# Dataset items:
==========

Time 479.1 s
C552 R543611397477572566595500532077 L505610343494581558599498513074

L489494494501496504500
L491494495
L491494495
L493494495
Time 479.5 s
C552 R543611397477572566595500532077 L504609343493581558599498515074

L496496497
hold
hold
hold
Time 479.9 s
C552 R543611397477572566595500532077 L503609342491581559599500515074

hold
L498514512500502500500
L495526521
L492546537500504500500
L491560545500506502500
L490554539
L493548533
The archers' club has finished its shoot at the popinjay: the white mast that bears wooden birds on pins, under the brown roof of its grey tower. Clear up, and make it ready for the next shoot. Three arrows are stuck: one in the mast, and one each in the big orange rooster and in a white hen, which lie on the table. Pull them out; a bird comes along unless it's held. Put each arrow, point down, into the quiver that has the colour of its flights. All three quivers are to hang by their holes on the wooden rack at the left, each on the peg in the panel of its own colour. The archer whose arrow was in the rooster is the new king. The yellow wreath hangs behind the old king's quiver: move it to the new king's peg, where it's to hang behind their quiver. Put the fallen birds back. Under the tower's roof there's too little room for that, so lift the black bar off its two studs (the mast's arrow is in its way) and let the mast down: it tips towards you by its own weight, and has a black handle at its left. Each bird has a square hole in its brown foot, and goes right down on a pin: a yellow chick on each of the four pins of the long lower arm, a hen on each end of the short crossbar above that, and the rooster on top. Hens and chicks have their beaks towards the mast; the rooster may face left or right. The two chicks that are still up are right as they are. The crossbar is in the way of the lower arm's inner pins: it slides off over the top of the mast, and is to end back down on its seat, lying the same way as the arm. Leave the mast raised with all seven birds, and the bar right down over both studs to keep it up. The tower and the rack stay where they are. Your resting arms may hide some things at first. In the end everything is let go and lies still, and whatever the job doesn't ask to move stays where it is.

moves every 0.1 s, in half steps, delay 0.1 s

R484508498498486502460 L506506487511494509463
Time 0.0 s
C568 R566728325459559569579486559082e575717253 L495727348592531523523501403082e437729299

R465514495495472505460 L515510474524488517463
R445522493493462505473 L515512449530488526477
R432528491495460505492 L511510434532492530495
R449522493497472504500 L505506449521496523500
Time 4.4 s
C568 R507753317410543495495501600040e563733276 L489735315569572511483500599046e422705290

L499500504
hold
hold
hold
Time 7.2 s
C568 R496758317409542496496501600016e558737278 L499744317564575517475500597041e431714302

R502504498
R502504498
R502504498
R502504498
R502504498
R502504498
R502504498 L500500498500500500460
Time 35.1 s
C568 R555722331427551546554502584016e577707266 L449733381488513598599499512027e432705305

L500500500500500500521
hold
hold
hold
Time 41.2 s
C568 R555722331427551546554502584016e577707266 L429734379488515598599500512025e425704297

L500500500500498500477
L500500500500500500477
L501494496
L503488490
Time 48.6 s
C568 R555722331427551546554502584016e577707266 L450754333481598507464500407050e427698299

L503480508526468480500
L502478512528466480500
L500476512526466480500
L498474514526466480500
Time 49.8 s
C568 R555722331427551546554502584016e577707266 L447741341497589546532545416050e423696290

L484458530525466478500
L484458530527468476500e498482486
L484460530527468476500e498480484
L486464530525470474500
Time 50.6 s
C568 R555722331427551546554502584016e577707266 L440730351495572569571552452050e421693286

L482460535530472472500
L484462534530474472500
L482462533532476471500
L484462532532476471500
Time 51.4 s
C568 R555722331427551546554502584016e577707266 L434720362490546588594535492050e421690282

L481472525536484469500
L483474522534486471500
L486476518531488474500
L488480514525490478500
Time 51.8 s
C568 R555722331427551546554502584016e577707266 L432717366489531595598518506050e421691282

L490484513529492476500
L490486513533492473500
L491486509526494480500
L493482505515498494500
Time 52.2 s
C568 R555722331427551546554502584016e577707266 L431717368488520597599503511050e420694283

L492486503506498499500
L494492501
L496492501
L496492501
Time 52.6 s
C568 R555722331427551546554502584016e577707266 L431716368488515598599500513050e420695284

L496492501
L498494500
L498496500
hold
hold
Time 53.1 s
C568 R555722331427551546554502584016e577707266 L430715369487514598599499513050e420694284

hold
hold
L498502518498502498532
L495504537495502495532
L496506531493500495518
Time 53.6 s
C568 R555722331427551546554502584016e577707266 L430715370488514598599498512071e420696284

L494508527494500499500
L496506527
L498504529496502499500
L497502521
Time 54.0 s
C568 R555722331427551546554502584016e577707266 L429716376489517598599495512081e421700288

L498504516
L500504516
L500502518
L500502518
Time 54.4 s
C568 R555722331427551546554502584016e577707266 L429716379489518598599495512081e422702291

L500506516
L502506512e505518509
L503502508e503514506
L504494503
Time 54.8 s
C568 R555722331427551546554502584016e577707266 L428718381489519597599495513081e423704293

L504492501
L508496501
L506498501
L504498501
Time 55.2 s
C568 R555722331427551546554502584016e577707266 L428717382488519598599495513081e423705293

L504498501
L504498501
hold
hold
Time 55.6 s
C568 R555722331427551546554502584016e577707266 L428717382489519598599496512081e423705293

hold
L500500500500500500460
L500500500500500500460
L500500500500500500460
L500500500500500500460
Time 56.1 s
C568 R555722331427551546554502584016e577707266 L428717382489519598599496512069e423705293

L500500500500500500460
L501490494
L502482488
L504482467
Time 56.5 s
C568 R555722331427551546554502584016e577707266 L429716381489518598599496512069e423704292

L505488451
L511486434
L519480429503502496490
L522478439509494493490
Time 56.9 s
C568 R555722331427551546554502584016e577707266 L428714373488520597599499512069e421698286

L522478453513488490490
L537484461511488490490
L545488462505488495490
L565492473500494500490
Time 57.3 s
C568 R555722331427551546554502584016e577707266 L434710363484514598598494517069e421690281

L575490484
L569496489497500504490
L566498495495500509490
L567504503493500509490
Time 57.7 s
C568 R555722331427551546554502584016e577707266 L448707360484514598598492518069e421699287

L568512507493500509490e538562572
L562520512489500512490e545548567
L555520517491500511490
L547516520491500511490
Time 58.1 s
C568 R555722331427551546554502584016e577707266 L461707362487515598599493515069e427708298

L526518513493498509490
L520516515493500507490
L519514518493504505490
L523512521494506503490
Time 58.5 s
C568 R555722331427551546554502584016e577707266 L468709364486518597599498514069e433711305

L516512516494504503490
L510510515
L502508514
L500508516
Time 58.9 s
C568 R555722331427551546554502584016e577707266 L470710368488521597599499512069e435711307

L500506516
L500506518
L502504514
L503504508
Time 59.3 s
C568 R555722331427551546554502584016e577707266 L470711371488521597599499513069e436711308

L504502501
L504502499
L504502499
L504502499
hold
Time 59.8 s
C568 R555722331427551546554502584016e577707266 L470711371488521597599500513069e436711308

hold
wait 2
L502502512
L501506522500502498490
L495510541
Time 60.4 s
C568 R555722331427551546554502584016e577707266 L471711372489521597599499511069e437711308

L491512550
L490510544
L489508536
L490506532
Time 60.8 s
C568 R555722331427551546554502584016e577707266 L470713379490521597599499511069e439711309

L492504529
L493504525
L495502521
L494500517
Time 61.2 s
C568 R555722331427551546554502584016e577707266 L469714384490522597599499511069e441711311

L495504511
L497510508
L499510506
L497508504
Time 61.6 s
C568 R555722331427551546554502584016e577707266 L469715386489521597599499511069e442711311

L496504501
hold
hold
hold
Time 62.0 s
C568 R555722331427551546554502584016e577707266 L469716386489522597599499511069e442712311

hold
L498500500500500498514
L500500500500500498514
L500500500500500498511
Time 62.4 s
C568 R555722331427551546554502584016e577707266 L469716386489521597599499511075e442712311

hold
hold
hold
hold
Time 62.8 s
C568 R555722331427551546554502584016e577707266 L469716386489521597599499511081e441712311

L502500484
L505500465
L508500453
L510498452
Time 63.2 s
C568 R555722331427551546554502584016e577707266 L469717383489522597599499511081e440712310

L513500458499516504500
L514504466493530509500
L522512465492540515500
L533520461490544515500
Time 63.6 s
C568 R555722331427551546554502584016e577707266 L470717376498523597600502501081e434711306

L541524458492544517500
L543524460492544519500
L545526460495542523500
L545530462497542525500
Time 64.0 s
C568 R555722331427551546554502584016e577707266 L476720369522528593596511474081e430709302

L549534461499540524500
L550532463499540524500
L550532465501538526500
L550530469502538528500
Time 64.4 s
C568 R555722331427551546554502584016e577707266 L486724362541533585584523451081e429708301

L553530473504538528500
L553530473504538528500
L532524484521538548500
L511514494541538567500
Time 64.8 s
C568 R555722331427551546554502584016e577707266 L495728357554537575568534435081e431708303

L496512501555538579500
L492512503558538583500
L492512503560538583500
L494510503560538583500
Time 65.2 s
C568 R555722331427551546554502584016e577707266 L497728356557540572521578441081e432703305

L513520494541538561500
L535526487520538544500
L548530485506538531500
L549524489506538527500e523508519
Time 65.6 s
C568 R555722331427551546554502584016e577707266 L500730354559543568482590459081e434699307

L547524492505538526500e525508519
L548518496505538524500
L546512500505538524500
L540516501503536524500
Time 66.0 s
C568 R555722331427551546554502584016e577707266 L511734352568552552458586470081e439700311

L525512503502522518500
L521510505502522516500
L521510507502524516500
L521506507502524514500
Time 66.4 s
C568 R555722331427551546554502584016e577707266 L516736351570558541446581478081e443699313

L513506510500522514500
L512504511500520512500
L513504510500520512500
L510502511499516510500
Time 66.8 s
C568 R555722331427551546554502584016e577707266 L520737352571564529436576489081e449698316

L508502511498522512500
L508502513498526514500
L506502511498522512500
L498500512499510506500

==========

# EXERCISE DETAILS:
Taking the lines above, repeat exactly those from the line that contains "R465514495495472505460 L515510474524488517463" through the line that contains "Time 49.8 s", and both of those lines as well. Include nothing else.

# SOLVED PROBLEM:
R465514495495472505460 L515510474524488517463
R445522493493462505473 L515512449530488526477
R432528491495460505492 L511510434532492530495
R449522493497472504500 L505506449521496523500
Time 4.4 s
C568 R507753317410543495495501600040e563733276 L489735315569572511483500599046e422705290

L499500504
hold
hold
hold
Time 7.2 s
C568 R496758317409542496496501600016e558737278 L499744317564575517475500597041e431714302

R502504498
R502504498
R502504498
R502504498
R502504498
R502504498
R502504498 L500500498500500500460
Time 35.1 s
C568 R555722331427551546554502584016e577707266 L449733381488513598599499512027e432705305

L500500500500500500521
hold
hold
hold
Time 41.2 s
C568 R555722331427551546554502584016e577707266 L429734379488515598599500512025e425704297

L500500500500498500477
L500500500500500500477
L501494496
L503488490
Time 48.6 s
C568 R555722331427551546554502584016e577707266 L450754333481598507464500407050e427698299

L503480508526468480500
L502478512528466480500
L500476512526466480500
L498474514526466480500
Time 49.8 s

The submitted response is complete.